Oracle.DataAccess.dll is in the same directory as the .exe.
It works fine when the client machine has no Oracle client installed, but I get an error when starting it on a machine with Oracle Database 10.2.0.something installed:
The type initializer for 'Oracle.DataAccess.Client.OracleConnection' threw an exception.
[Stack Trace]
The provider is not compatible with the version of Oracle client
OracleException
at Oracle.DataAccess.Client.OracleInit.Initialize()
at Oracle.DataAccess.Client.OracleConnection..cctor()
I'm guessing that this has something to do with the runtime binding policy, but a search for "Oracle/ODAC/ODP.NET runtime binding policy" on Google has not turned up anything useful.
Does anyone know how to resolve the issue?
If not this specific issue, can someone point me towards an overview of how to do what I want to do: make sure that my application uses the ODAC 11 no matter what?
So as I understand it, the issue was that while Oracle.DataAccess.dll was in the same directory as the app, it could not find its lower-level homies (oci, et al), hence the compatibility error.
Turns out that if you want an application to work with ODAC 11 xcopy deployment regardless of what else the user may have installed on her machine, you need to do 2 things:
Set the PATH environment variable for the process. (I was already doing this.)
Set the ORACLE_HOME environment variable for the process. (I was not doing this.)
Environment.SetEnvironmentVariable("PATH", Environment.CurrentDirectory + "\\oracle\\11.1\\odac;" + Environment.CurrentDirectory + "\\oracle\\11.1\\odac\\bin;", EnvironmentVariableTarget.Process);
Environment.SetEnvironmentVariable("ORACLE_HOME", Environment.CurrentDirectory + "\\oracle\\11.1\\odac", EnvironmentVariableTarget.Process);
EDIT: It's also important to note that Oracle will throw this error not just for environmental issues, but also if one of the files is missing on the target machine. I got this same error on other machines despite the Environment settings because I had Subversion set to ignore directories called "bin", so the OraOps DLL was not being copied to the client.
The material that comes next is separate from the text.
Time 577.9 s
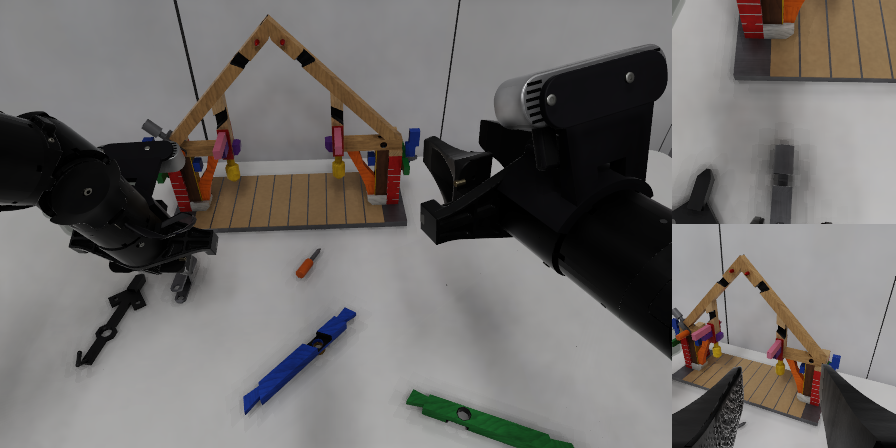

An article titled "Deploying ODP.NET with Oracle Instant Client" found at http://alderprogs.blogspot.com/2009/04/deploying-odpnet-with-oracle-instant.html gave what was for me about the best explanation of how to deliver a stripped down xcopy type deployment with your application. Only 5 Oracle DLLs required for support.
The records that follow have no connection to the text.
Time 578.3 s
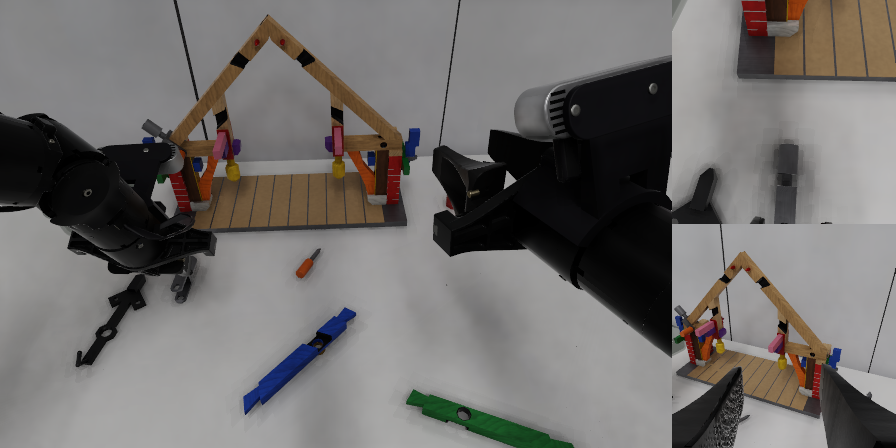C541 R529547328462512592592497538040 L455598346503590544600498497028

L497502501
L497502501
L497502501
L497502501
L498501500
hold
That said the answers by ObiWanKenobi and Josh Kodroff provides important additional info which matches with my experience.
Add to that: http://www.brothersincode.com/post/Oracle-ODPnet-xcopy-deployment-for-aspnet.aspx
You want to force your ODP.NET drivers to use the copy of oci.dll that is in your local folder, instead of the one already installed.
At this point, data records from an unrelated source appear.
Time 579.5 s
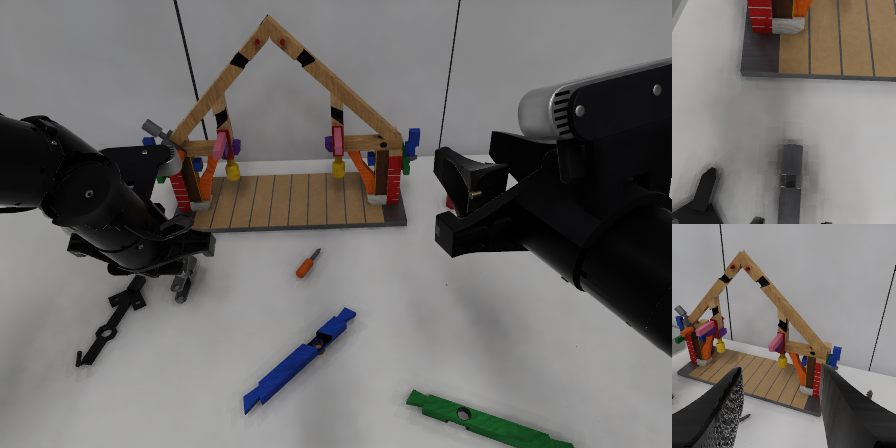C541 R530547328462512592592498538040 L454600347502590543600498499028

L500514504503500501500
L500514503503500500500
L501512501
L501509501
You can force this by either
setting the PATH variable so the system finds your copy of of oci.dll first (as in the answer by Josh Kodroff)
or
you can use ODP.NET configuration section in app.config (or web.config) to explicitly set the value of "DllPath".
For details, see http://ora-00001.blogspot.com/2010/01/odpnet-minimal-non-intrusive-install.html and http://database.in2p3.fr/doc/oracle/Oracle_Database_11_Release_1_(11.1)_Documentation/win.111/e10927/featConfig.htm
If you're using oracle client 10.2.0.1 or 10.2.0.2, Oracle Note 215255.1 indicates that if you apply patchset 10.2.0.3 it fixes the issue. Get the 10.2.0.3 database patch (852MB) and patch the client home. Yes, it's the full database server patchset, but it applies to the client as well.